Happy Thanksgiving to you (and your mom). You know that she loves you and that is very very good.
That must be hard on you all these years with your mothers attitude. It brings me down when I am around negative people. I know it is from their upbringing or from just their own personality but I don't want to live that way. And with your grandma the same way, I can see how she could influence your mom too.
I got lucky in the mom category and have a real positive and uplifting mom. But, I have noticed some changes as she's gotten older...what gets me about her is the constant worrying about things. It bugs me. But, overall I am very lucky. I've seen friends mom's or your story spider and I feel sad. Sad for you and sad for a friend of mine as they try to stay postive but all the while the other person bringing them down with the negative all the time. Unfortunately, they don't change usually and as they get older it seems to get worse.
Is that a pic of your grandfather? Good looking fellow there. I hope you have a great Thanksgiving Spider/Al and yes, thanks to God for everything we do have!
Family dynamics can be tough and they can contain the answers to why we overeat.
I think people who are uprooted from their country of origin whether by choice or force, suffer a great deal and often live with a large amount of displacement and alienation which can manifest in horrible ways.
I empathise with you as you grapple with the realities of your family of origin and I am really happy that you have created a more openly loving, happier model of a family for yourself.
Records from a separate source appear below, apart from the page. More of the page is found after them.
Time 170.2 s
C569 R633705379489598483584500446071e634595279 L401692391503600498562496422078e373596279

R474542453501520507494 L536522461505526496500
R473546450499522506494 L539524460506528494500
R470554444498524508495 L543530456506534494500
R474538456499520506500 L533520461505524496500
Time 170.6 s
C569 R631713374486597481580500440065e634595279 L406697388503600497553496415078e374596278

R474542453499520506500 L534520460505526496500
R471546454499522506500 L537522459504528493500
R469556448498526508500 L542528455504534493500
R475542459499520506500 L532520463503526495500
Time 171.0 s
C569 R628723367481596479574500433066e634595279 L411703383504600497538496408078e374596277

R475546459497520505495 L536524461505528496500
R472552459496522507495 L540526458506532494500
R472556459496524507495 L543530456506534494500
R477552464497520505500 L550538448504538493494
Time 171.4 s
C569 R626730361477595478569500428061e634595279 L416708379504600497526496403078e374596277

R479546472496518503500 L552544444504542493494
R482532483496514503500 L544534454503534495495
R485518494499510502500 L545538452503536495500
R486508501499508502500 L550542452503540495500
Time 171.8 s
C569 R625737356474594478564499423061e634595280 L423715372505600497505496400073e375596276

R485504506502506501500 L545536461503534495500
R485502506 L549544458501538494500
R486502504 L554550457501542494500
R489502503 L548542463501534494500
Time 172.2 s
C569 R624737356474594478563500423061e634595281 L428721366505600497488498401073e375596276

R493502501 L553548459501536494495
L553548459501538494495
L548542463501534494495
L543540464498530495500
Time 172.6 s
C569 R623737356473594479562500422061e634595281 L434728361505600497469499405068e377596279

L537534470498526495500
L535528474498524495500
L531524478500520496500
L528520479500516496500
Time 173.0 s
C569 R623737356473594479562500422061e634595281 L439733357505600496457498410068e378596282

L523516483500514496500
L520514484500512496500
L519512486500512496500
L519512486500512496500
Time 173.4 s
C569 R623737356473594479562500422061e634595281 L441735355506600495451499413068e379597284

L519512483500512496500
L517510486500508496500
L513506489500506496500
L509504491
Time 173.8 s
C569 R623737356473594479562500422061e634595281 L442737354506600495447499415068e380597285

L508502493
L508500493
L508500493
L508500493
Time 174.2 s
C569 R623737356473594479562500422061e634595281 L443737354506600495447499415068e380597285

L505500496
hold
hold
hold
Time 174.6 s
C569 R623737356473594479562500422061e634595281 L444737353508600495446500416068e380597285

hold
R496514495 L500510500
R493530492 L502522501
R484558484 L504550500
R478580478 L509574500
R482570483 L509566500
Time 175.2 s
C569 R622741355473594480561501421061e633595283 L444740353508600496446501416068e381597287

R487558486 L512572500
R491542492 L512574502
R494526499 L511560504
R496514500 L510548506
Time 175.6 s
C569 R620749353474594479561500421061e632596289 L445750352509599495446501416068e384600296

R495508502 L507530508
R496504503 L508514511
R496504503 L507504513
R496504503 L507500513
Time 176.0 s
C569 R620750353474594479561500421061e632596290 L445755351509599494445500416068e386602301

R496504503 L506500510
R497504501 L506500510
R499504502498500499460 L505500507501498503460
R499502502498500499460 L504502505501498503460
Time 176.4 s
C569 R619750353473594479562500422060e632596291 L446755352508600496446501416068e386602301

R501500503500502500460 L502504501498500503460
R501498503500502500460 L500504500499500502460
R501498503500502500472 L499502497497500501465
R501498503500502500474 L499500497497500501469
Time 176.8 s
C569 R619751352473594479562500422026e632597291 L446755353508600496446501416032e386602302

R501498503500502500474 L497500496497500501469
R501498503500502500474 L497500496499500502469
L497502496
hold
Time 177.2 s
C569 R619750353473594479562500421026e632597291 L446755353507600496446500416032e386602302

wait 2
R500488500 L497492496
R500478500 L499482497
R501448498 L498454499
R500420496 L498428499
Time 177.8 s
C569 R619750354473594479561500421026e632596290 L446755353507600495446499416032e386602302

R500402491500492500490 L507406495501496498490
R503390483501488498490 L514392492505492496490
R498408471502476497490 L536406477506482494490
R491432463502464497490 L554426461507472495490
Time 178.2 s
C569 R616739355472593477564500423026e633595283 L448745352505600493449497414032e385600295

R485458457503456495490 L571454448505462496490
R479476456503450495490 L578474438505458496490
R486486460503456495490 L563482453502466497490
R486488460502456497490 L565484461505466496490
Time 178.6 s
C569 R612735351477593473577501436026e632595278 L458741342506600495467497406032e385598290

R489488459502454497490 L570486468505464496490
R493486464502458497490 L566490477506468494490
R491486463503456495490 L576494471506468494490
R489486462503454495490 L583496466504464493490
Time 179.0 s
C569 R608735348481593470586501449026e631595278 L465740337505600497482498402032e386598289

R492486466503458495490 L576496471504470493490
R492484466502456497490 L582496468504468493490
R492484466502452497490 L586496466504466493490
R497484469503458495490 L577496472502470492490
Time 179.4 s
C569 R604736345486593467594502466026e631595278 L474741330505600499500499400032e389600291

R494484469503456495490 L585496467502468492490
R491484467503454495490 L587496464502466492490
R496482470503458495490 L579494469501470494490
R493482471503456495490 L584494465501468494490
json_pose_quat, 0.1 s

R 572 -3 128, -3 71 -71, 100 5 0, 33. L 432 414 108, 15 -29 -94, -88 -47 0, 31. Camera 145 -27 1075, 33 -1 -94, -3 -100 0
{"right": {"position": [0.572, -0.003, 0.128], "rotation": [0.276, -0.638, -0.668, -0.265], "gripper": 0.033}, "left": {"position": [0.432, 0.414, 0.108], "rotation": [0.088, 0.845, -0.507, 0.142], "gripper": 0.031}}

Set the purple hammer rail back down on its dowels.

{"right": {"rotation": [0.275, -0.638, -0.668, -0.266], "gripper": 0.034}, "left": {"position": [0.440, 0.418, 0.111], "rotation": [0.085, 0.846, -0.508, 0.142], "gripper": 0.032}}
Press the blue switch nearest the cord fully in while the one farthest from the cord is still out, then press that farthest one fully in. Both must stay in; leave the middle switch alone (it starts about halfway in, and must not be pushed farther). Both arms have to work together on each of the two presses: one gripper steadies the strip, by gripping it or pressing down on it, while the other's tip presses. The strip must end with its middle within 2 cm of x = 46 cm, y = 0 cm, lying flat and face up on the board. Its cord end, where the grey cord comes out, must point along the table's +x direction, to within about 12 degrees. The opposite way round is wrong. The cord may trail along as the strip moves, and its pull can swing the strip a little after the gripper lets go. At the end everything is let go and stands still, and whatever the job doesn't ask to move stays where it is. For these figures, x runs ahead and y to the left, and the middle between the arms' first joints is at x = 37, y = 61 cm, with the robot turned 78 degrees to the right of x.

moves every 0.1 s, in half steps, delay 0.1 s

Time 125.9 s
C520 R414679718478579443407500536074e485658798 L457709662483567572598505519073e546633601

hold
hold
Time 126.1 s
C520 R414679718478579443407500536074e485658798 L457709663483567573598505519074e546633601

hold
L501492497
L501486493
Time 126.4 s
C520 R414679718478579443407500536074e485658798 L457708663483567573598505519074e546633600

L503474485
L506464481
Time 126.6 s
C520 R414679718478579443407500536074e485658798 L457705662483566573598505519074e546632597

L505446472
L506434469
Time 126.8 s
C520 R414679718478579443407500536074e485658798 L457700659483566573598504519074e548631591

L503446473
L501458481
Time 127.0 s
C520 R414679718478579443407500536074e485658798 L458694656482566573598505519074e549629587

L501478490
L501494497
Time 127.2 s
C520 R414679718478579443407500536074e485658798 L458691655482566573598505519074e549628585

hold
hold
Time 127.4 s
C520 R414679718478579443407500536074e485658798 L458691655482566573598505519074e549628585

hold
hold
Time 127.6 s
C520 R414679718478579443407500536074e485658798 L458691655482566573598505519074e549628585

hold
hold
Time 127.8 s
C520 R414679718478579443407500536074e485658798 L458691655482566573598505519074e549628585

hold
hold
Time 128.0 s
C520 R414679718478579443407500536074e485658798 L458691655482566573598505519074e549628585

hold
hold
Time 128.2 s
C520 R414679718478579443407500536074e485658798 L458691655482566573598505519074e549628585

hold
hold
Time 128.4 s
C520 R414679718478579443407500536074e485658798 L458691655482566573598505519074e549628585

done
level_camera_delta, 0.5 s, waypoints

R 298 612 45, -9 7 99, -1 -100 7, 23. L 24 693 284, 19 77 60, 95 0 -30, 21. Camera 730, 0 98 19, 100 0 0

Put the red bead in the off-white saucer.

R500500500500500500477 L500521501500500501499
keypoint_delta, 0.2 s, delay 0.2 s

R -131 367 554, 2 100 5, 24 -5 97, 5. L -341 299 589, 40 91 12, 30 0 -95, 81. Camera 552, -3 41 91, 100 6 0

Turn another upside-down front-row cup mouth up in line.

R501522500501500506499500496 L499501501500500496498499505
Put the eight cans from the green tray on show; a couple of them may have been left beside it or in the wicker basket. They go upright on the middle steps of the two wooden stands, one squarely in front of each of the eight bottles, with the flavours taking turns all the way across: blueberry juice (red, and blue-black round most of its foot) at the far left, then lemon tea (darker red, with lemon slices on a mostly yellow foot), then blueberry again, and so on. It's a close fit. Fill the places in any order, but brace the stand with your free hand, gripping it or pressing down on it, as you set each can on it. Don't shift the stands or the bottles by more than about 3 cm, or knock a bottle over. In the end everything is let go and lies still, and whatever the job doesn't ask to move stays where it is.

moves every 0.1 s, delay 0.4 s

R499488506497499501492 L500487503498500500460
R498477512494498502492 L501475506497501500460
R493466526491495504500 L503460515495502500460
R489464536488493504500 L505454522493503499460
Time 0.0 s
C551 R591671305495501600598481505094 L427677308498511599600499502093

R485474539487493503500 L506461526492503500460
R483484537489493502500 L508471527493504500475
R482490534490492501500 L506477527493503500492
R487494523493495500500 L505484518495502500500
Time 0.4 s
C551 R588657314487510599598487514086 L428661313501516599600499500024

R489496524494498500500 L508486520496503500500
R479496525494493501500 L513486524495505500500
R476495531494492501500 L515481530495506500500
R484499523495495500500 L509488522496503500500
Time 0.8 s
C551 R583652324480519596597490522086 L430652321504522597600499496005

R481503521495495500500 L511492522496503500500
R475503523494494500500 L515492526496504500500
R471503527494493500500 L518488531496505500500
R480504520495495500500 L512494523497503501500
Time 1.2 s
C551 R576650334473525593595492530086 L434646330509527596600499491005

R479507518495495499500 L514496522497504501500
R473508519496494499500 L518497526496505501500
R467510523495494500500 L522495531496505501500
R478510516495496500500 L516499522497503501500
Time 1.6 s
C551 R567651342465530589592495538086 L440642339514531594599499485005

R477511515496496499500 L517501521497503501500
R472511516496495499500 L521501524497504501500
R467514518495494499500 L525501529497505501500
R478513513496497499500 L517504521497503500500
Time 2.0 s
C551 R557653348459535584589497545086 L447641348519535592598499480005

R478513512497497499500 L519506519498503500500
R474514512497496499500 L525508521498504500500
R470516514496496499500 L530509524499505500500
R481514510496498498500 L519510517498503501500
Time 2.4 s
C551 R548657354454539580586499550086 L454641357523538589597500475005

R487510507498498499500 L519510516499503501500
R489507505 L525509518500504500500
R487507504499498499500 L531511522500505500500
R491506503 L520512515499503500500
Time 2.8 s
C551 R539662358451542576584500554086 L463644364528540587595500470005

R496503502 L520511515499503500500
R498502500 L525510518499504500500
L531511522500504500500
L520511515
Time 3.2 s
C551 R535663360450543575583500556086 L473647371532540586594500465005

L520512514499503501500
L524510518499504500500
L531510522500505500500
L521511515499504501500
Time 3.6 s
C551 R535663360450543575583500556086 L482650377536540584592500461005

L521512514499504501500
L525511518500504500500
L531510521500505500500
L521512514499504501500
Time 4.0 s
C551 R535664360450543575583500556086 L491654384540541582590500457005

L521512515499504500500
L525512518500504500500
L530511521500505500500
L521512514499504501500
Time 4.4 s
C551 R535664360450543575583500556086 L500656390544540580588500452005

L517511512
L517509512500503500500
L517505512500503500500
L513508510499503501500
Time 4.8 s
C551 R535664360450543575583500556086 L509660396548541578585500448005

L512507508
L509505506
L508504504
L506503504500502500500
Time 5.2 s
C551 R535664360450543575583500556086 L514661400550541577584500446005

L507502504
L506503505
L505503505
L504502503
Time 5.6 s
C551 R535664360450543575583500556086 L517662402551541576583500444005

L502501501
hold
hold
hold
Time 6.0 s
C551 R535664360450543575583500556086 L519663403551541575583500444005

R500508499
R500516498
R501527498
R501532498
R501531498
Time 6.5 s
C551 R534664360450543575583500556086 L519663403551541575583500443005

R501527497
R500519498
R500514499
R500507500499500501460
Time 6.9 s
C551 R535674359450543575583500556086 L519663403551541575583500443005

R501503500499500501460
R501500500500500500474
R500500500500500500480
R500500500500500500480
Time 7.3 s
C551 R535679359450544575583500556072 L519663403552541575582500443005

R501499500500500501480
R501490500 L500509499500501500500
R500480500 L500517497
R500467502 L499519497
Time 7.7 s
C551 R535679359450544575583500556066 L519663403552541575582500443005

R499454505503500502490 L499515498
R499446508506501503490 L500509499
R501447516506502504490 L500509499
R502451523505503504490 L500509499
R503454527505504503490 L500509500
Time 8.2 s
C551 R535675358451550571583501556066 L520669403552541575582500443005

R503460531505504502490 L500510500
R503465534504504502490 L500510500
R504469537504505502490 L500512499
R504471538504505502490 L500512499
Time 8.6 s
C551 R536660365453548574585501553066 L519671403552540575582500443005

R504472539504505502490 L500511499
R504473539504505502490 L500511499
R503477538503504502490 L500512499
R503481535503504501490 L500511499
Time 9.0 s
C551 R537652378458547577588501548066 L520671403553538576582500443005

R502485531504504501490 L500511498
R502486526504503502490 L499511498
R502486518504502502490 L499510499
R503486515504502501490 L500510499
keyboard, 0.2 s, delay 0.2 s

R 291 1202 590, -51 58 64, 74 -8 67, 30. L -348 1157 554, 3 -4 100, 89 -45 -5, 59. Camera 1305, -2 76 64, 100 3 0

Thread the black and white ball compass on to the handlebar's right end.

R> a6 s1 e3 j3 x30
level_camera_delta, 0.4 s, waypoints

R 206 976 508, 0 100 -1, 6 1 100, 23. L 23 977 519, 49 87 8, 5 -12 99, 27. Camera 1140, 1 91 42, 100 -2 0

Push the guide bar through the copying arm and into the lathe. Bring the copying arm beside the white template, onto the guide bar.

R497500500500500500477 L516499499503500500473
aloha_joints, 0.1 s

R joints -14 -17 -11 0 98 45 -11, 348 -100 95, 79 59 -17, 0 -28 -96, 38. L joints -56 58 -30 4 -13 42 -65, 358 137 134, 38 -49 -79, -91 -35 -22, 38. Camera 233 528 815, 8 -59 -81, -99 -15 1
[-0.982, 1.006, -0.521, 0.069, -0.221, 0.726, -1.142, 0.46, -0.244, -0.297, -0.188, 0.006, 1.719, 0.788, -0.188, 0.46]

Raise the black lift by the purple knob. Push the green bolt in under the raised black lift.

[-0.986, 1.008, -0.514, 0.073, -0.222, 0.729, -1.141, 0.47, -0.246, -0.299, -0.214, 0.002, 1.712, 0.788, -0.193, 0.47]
You've done your grandfather proud.
Your mothers behaviour os one of great selfishness.[as was her mothers] I have to say that i would not tolerate that from my mother, and it would be selfish of me to do so with kids in the house.
It would just teach them that it's ok to display such self centeredness, at any cost or excuse.
If my mum did that, i'd have to threaten to send her to a home for the last few months of the year if she didn't pull her head in and stop stuffing up everyone elses holidays!
I'm really annoyed at your mum now! lol
Come spend an awesomely fun Christmas with us, and leave Mum to her own misery!
And yea i saw that video, but it was ages ago and i don't remember most of it.
...Seriously, Christmas at our place!
Thank you Cactus! I will be there in spirit if not in person!!!
I appreciate your thoughts. Mom has been through a lot, and as Nona pointed out, the folks who go through some major upheaval in their lives end up with some emotional baggage. The photo is of my grandfather back in the 1920s. He was born in 1905 and passed away in 1974. He was a very cool guy and a great grandfather. He had a lot of energy and worked hard and always found time for the family and to take me out to the park and walking around New York City.